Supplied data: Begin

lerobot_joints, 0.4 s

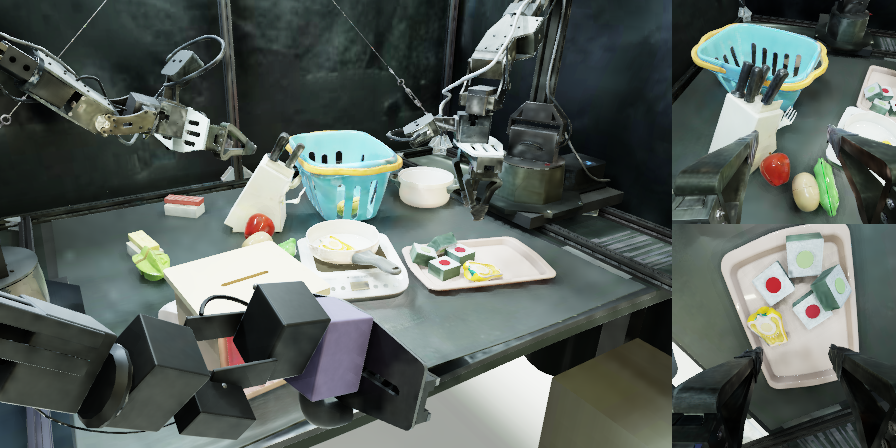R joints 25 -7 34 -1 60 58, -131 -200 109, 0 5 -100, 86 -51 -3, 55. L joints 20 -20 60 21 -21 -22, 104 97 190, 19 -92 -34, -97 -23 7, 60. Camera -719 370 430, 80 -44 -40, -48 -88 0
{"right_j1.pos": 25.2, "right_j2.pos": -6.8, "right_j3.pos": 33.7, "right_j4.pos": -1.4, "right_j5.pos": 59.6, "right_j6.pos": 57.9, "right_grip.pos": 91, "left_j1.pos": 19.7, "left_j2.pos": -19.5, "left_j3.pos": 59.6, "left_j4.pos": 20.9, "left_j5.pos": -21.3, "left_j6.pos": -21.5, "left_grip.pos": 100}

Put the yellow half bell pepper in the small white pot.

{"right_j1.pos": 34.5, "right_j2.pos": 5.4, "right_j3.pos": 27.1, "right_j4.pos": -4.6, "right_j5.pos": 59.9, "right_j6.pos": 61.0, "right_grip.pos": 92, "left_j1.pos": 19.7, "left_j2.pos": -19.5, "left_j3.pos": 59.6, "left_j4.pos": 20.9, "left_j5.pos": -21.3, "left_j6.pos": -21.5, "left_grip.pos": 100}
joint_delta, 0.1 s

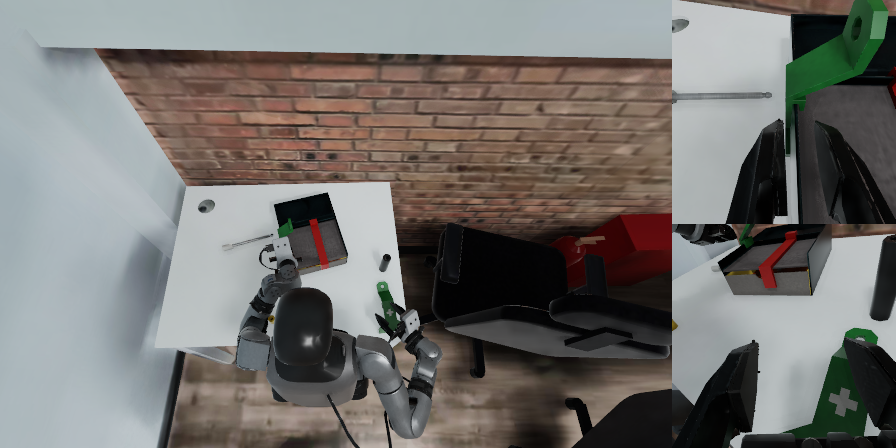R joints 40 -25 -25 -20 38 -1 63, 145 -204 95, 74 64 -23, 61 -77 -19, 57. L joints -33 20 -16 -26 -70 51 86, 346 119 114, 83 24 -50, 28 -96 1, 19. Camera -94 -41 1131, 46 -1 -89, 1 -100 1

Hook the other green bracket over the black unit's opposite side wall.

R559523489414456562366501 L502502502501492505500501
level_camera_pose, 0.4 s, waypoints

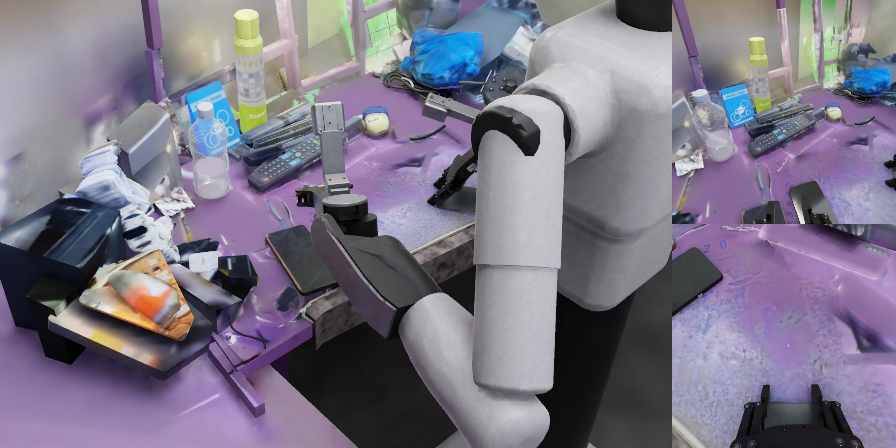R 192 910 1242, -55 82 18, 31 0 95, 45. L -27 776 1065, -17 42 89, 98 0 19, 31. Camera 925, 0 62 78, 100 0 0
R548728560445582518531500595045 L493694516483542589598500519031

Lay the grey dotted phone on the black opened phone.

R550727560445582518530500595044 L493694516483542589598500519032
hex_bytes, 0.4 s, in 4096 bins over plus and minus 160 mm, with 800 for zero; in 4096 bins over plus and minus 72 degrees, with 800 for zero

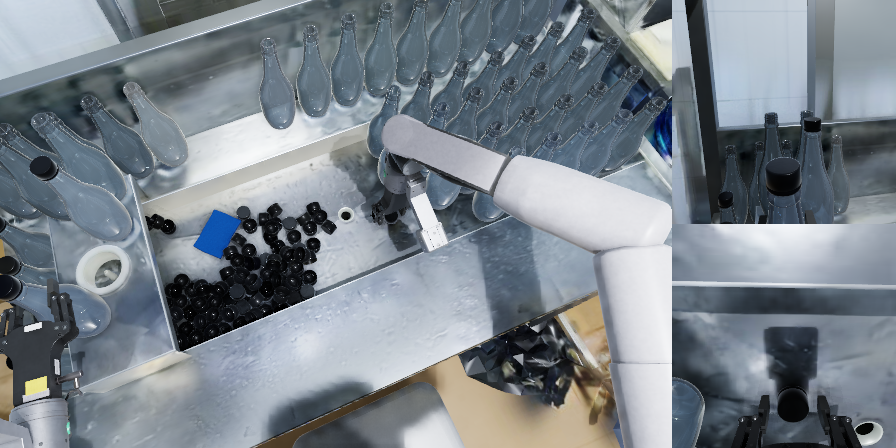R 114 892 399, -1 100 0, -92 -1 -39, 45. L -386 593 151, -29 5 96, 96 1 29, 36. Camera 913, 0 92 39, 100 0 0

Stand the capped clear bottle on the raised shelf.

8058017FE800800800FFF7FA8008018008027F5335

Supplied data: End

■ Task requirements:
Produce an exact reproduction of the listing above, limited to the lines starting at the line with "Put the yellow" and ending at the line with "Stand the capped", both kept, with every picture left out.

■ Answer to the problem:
Put the yellow half bell pepper in the small white pot.

{"right_j1.pos": 34.5, "right_j2.pos": 5.4, "right_j3.pos": 27.1, "right_j4.pos": -4.6, "right_j5.pos": 59.9, "right_j6.pos": 61.0, "right_grip.pos": 92, "left_j1.pos": 19.7, "left_j2.pos": -19.5, "left_j3.pos": 59.6, "left_j4.pos": 20.9, "left_j5.pos": -21.3, "left_j6.pos": -21.5, "left_grip.pos": 100}
joint_delta, 0.1 s

R joints 40 -25 -25 -20 38 -1 63, 145 -204 95, 74 64 -23, 61 -77 -19, 57. L joints -33 20 -16 -26 -70 51 86, 346 119 114, 83 24 -50, 28 -96 1, 19. Camera -94 -41 1131, 46 -1 -89, 1 -100 1

Hook the other green bracket over the black unit's opposite side wall.

R559523489414456562366501 L502502502501492505500501
level_camera_pose, 0.4 s, waypoints

R 192 910 1242, -55 82 18, 31 0 95, 45. L -27 776 1065, -17 42 89, 98 0 19, 31. Camera 925, 0 62 78, 100 0 0
R548728560445582518531500595045 L493694516483542589598500519031

Lay the grey dotted phone on the black opened phone.

R550727560445582518530500595044 L493694516483542589598500519032
hex_bytes, 0.4 s, in 4096 bins over plus and minus 160 mm, with 800 for zero; in 4096 bins over plus and minus 72 degrees, with 800 for zero

R 114 892 399, -1 100 0, -92 -1 -39, 45. L -386 593 151, -29 5 96, 96 1 29, 36. Camera 913, 0 92 39, 100 0 0

Stand the capped clear bottle on the raised shelf.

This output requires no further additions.